14.bölüm

149 6 0
                                    

İyi okumalar :)
...

Hayat ne kadar ilginçti. Seni beklemediğin bir anda beklenmeyen şeylere sürüklüyor. Bu yüzden her zaman her şeye hazırlıklı olmak lazım. Umarım bende beklenmeyen şeylere hazırımdır.

Emir beni sınıra bıraktığında vampir hızımla hemen eve gittim.

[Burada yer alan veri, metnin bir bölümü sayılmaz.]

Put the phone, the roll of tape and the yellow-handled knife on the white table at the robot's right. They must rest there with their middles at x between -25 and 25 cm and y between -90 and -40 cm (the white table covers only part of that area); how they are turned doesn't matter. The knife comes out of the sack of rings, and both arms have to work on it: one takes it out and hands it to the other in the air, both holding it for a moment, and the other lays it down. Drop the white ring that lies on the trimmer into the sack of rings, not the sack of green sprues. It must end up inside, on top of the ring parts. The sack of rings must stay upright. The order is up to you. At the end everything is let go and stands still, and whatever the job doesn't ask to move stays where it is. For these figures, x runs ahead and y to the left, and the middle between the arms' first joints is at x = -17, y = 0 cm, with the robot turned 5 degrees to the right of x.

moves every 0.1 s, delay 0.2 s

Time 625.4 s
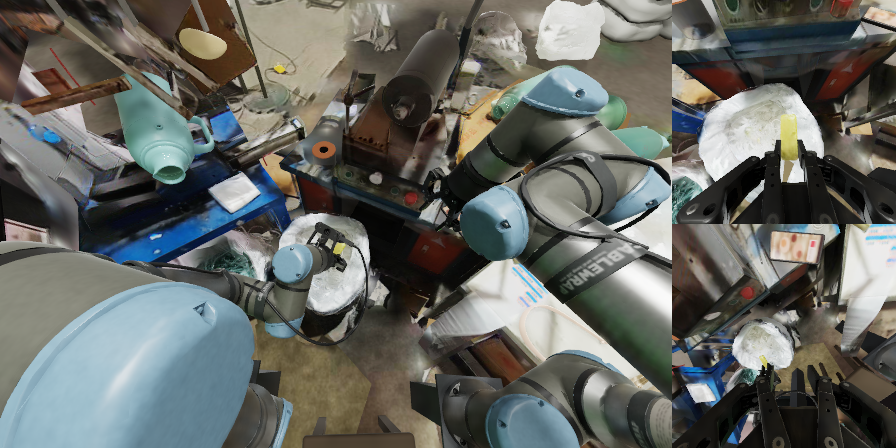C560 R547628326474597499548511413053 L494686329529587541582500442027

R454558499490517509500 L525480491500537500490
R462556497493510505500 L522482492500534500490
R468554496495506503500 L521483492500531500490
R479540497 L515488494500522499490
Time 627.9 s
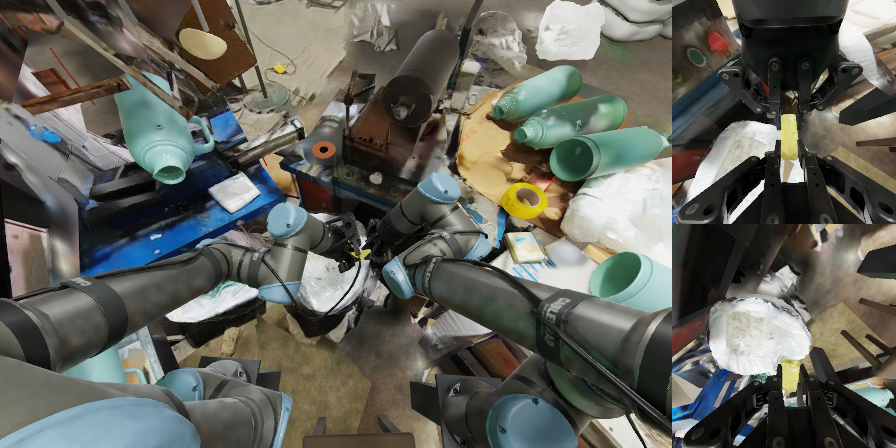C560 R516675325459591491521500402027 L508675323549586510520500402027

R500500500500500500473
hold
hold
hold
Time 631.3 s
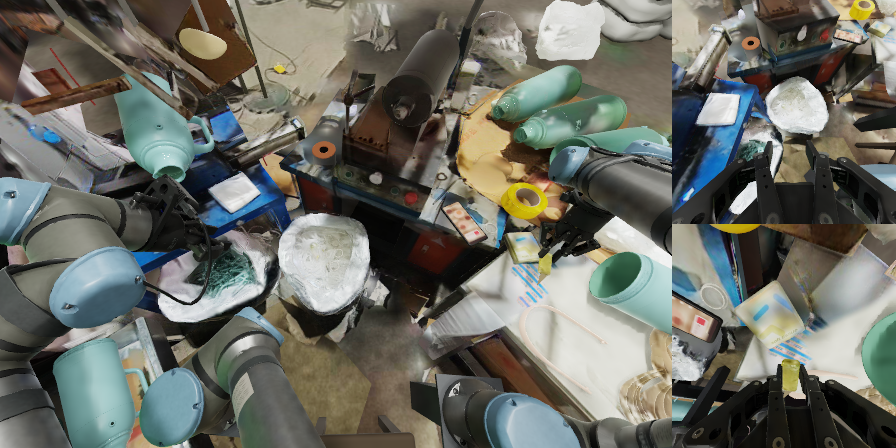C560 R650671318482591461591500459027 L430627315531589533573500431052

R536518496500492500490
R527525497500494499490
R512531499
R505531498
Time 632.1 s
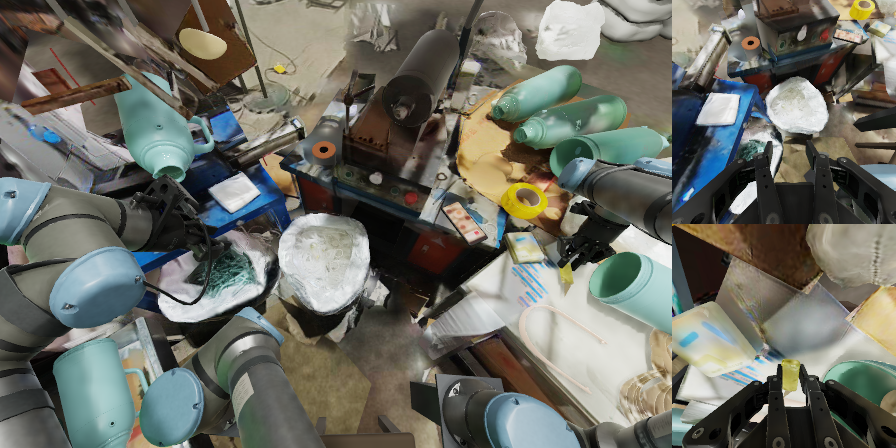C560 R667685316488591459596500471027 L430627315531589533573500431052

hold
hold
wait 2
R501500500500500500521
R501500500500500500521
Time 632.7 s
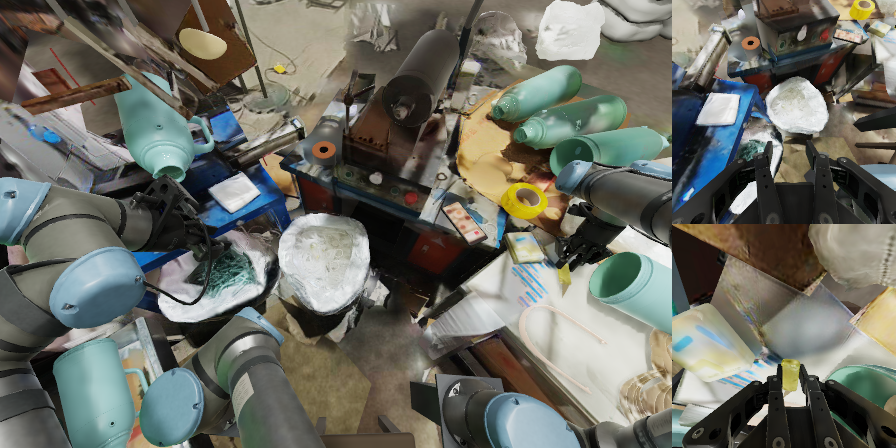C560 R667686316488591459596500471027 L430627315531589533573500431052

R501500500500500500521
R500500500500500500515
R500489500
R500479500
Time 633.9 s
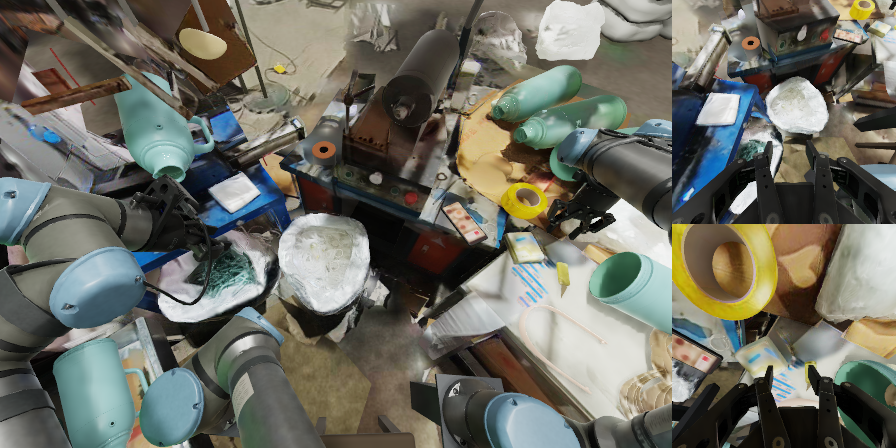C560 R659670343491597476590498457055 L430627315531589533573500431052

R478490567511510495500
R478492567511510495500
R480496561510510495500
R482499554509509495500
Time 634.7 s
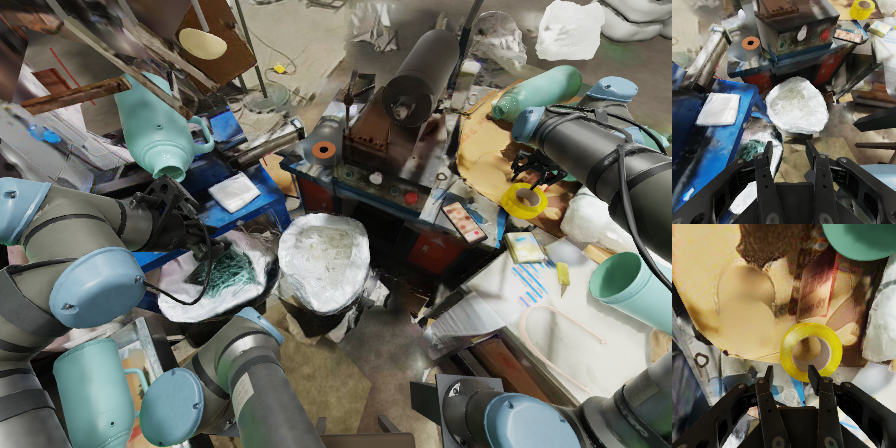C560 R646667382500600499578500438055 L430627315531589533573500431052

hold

Balkondan eve girdiğimde seslerden Ateşin odasında ve ireminde mutfakta olduğunu anladığımda mutfağa gittim. İrem bir elinde kan paketini ağzına koymuş içiyor diğer elinde ise telefonunu tutmuş bişeyler yapıyordu.

Bende dolaptan kan paketi alıp yanındaki sandalyelerden birine oturdum. "Konuştun mu o kokuşmuşla?" İremin sorusuyla ona baktım. Kafasına hafif vurarak "kokuşmuş deme" dedim. "Evet yarın o ve arkadaşlarıyla ormana gidiyoruz" dedim. Bana şaşırmış gibi bakarken içeri Ateş girdi ve "bir kokuşmuş yetmiyordu şimdi kokuşmuş arkadaşlarıda mi geliyor?" Dediğinde göz devirdim.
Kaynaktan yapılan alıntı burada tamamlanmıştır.